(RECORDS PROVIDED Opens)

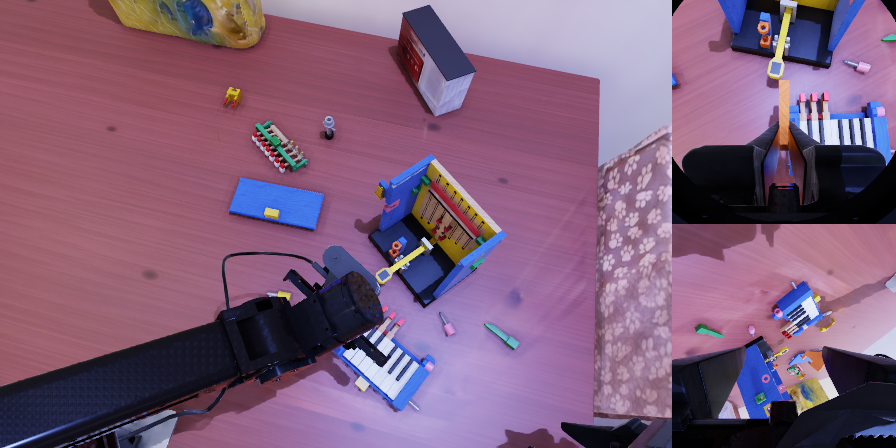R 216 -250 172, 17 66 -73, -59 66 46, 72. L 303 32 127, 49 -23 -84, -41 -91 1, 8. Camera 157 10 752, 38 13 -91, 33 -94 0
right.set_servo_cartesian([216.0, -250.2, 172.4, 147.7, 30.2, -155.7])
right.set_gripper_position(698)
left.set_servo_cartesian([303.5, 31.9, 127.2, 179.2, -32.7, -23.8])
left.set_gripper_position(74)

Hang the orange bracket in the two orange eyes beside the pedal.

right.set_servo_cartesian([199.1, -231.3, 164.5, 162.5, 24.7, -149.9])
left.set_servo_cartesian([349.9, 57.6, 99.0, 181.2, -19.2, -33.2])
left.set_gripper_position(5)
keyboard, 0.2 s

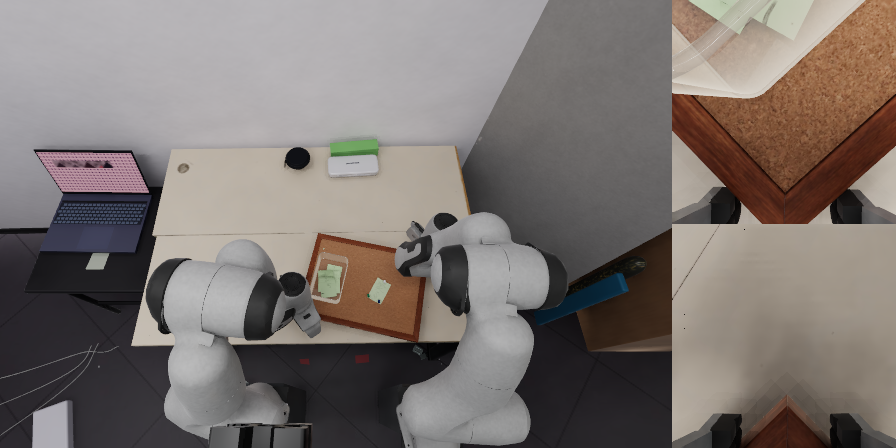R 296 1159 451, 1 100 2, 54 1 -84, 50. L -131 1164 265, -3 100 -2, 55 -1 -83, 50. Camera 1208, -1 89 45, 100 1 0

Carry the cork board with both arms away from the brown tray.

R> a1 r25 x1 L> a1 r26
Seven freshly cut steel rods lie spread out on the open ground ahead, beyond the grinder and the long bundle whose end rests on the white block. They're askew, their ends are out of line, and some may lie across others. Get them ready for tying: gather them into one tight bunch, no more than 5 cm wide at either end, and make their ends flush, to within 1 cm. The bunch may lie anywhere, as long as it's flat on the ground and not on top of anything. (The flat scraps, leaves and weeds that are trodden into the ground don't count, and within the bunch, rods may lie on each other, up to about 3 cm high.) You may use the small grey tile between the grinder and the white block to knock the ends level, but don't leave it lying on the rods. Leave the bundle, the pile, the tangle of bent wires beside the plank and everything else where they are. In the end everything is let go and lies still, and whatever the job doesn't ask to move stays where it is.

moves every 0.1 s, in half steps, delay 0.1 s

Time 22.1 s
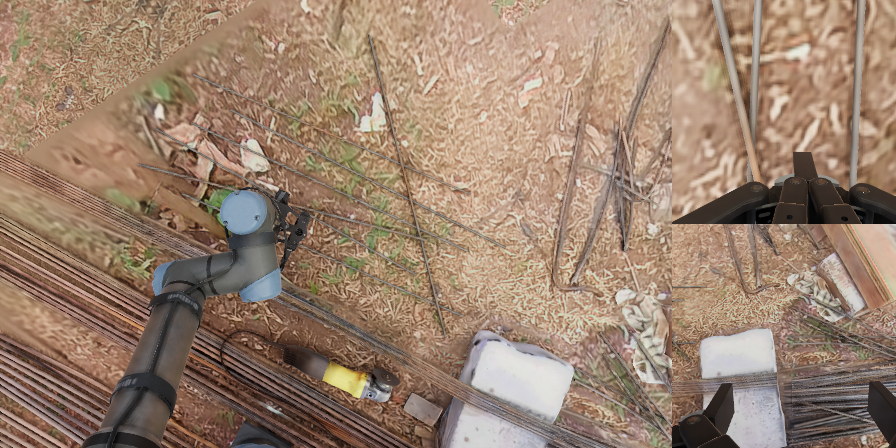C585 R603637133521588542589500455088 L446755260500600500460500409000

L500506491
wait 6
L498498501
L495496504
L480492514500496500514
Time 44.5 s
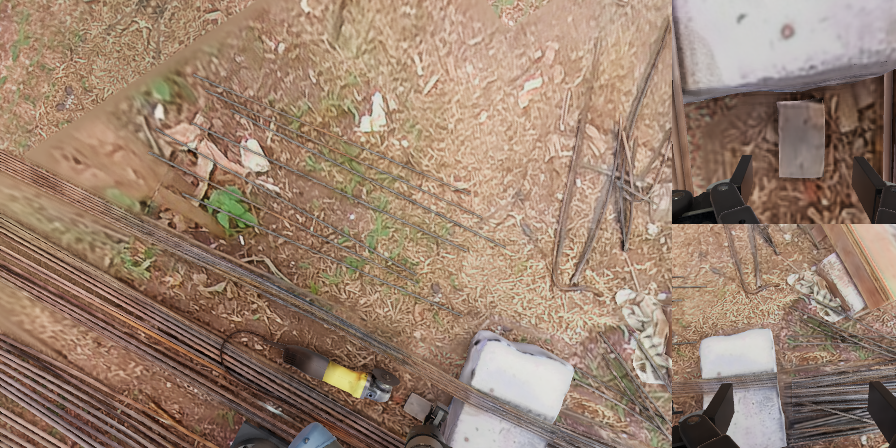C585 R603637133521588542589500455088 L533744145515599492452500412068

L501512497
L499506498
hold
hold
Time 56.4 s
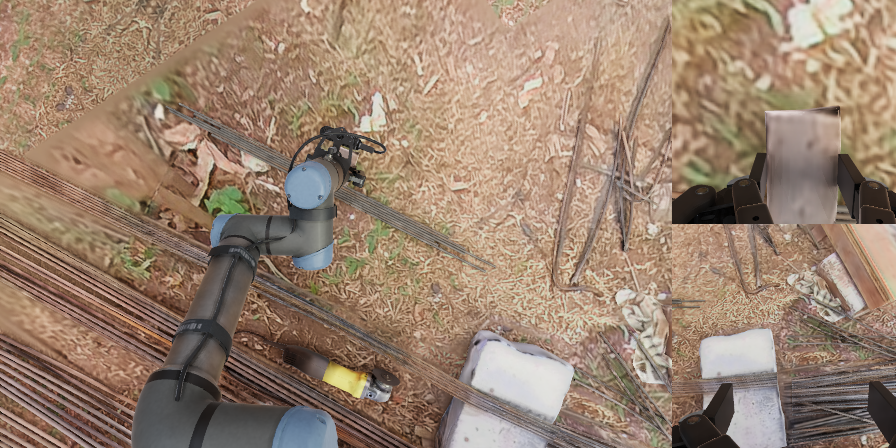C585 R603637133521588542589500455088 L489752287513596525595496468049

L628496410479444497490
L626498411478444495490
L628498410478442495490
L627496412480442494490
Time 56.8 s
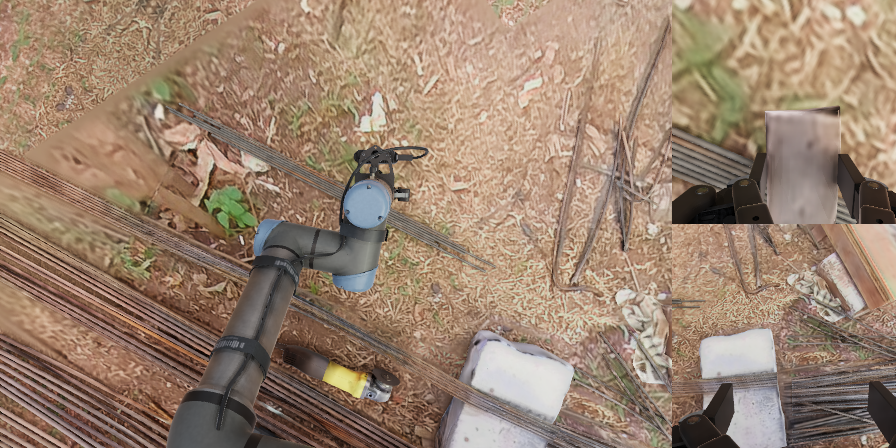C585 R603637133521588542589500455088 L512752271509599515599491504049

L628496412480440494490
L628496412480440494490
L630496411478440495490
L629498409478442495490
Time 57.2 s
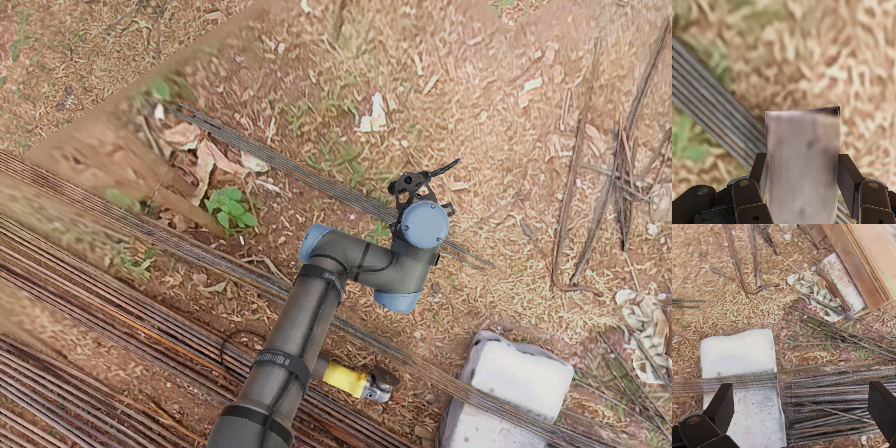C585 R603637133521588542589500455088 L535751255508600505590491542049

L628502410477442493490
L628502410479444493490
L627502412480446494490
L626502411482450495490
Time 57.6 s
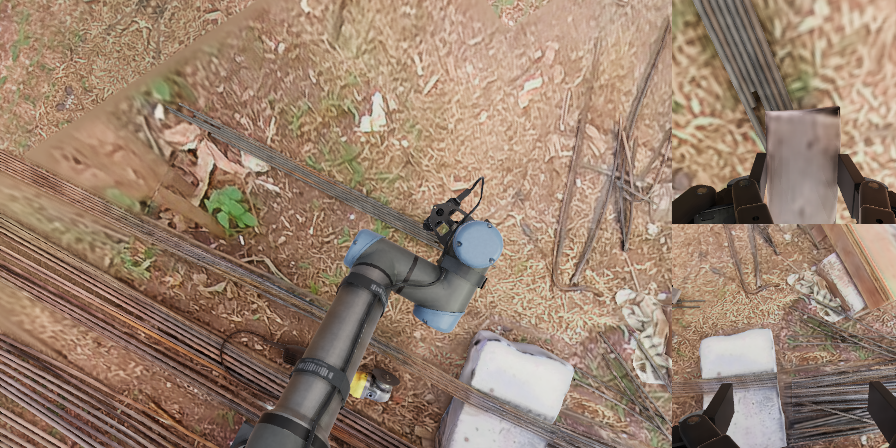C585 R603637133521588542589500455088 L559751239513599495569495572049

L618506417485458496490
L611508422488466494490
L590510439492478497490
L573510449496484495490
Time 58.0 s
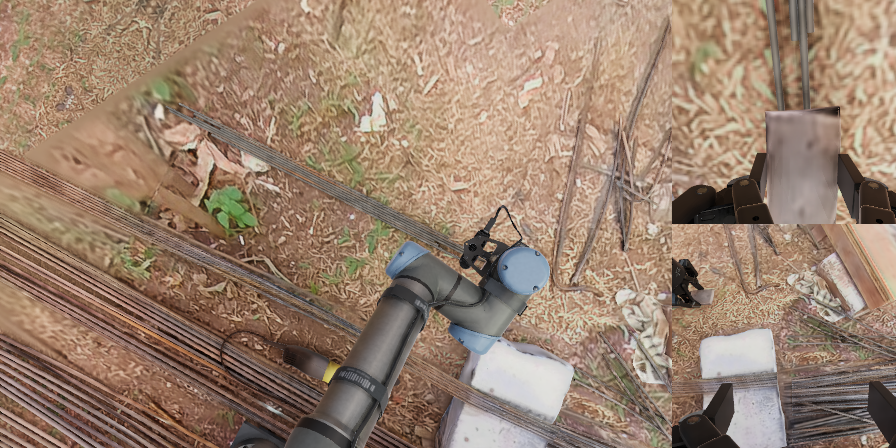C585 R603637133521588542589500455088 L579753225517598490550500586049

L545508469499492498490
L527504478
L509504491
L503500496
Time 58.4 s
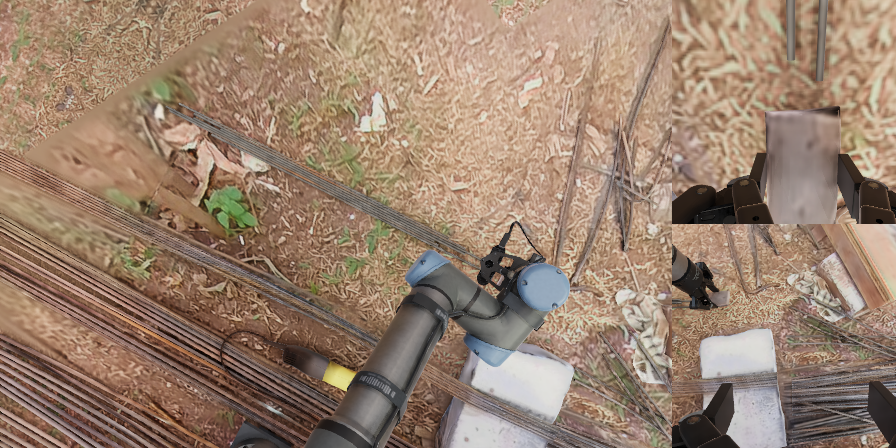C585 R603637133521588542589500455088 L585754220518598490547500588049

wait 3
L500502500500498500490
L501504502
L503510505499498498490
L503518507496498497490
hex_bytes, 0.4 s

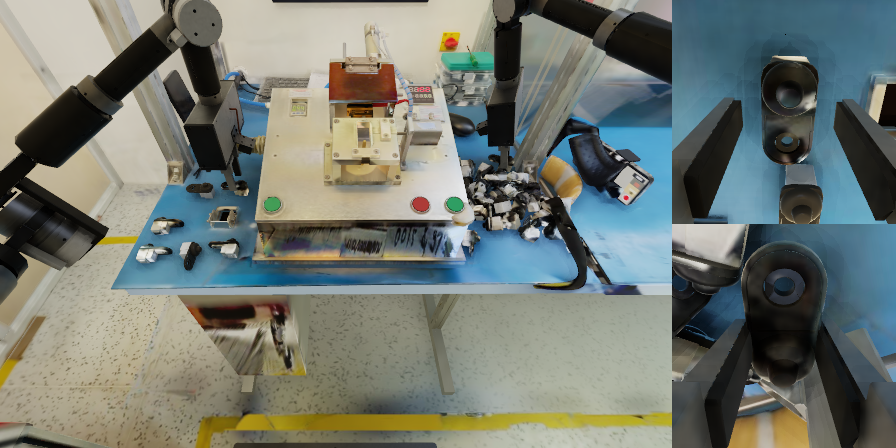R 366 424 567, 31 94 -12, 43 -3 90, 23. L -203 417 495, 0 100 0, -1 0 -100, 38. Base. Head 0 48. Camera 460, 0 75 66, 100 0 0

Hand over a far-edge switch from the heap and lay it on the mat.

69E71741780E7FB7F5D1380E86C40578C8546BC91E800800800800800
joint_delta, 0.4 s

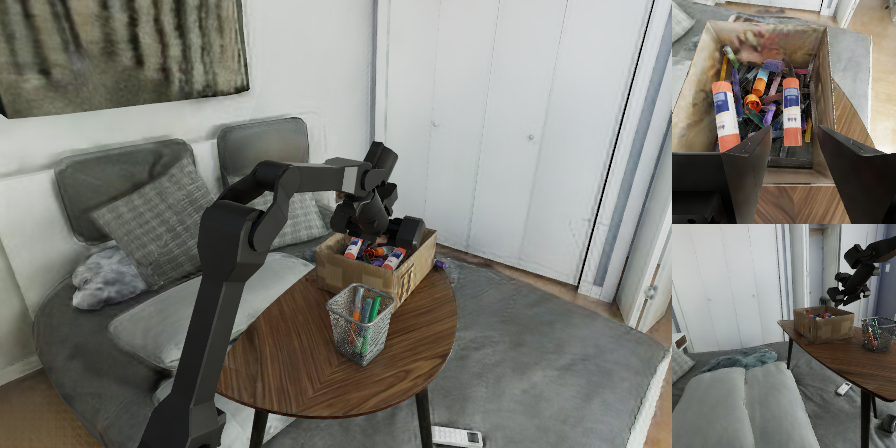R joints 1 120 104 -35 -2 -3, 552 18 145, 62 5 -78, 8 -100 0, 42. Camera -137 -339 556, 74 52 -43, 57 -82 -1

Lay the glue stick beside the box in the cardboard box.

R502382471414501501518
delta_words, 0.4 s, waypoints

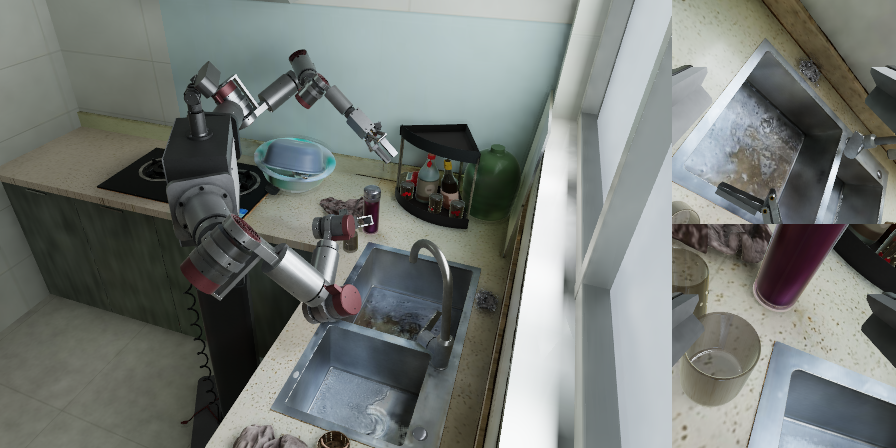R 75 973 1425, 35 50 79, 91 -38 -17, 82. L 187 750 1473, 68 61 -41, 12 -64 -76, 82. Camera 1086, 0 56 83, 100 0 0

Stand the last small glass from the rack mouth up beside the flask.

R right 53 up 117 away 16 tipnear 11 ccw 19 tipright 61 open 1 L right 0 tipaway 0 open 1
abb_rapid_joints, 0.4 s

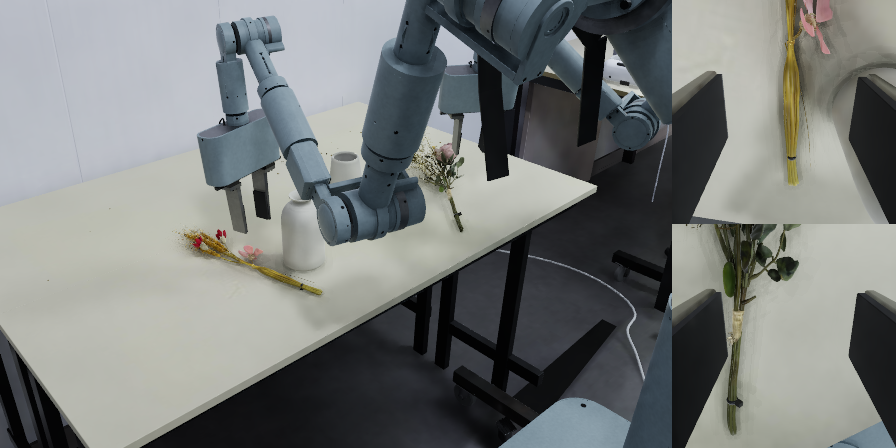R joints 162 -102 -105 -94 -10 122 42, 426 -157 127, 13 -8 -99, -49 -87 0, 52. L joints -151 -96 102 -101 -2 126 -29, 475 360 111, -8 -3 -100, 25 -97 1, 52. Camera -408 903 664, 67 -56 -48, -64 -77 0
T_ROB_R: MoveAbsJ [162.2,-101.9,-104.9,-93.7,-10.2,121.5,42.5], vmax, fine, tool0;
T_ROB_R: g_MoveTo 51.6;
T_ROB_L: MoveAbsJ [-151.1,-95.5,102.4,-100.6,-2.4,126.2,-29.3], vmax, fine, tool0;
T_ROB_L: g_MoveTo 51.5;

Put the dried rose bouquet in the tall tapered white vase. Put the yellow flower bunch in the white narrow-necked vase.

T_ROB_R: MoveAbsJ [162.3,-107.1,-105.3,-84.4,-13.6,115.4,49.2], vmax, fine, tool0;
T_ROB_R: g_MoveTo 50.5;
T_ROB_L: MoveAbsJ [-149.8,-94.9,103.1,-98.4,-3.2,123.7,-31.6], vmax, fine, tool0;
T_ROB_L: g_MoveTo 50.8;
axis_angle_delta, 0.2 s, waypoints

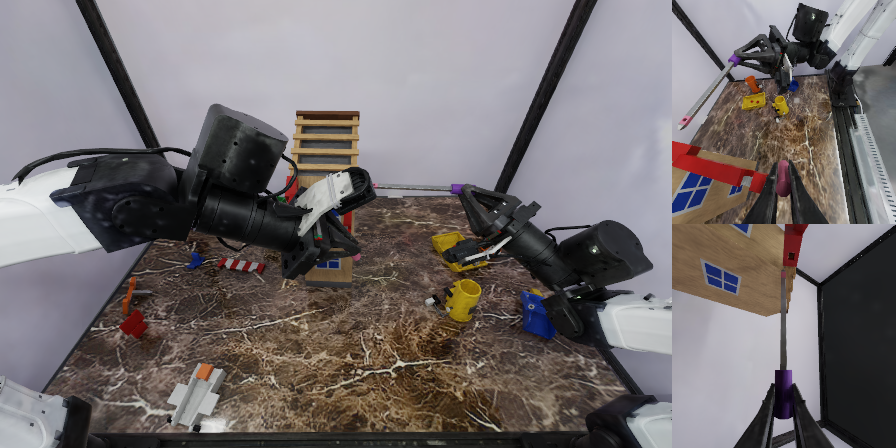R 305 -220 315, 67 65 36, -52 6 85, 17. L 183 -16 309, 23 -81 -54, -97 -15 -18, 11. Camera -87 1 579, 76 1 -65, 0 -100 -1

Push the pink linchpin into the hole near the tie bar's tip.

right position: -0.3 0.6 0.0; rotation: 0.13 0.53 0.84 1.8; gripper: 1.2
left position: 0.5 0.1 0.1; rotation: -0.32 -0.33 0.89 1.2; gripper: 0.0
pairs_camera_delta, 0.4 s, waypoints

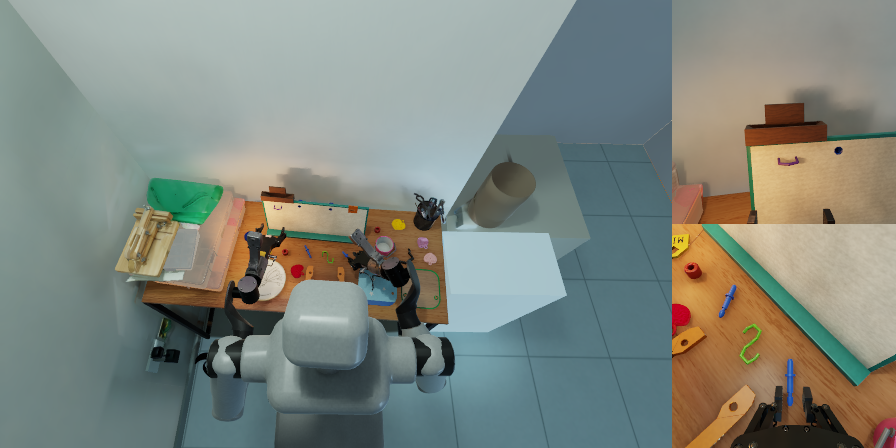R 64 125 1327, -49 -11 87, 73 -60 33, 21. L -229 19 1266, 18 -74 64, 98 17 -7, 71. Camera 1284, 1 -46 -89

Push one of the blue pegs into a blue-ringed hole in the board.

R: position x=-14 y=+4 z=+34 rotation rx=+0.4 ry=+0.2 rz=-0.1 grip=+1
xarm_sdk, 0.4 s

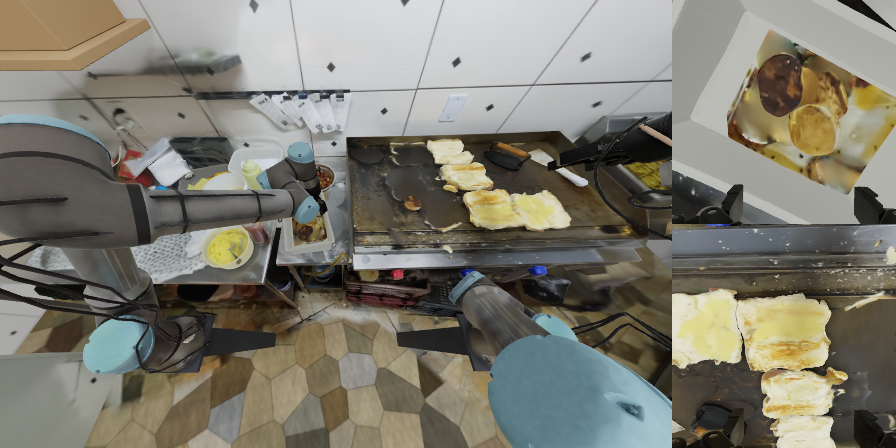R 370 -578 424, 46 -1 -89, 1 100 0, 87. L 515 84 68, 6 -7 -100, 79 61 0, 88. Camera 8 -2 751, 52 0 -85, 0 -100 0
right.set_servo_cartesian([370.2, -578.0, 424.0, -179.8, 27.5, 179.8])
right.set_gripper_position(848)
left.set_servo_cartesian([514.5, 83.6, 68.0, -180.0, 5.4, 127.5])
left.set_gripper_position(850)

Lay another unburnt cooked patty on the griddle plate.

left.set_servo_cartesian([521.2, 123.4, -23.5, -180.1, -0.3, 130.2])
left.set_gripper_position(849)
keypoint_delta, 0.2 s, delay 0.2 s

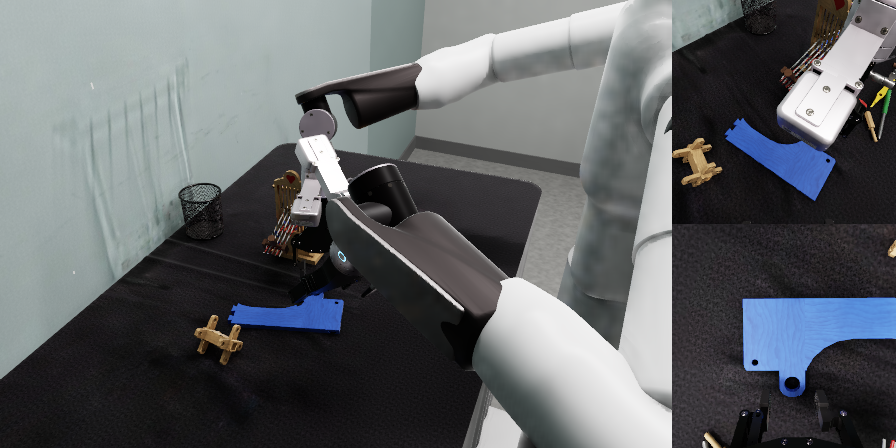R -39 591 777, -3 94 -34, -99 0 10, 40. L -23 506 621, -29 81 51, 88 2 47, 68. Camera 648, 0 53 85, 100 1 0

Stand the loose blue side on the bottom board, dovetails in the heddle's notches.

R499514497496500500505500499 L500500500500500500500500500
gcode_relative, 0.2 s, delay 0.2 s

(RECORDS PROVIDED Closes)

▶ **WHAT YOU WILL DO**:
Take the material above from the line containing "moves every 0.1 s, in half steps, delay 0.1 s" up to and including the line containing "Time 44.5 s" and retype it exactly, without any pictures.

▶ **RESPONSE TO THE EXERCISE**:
moves every 0.1 s, in half steps, delay 0.1 s

Time 22.1 s
C585 R603637133521588542589500455088 L446755260500600500460500409000

L500506491
wait 6
L498498501
L495496504
L480492514500496500514
Time 44.5 s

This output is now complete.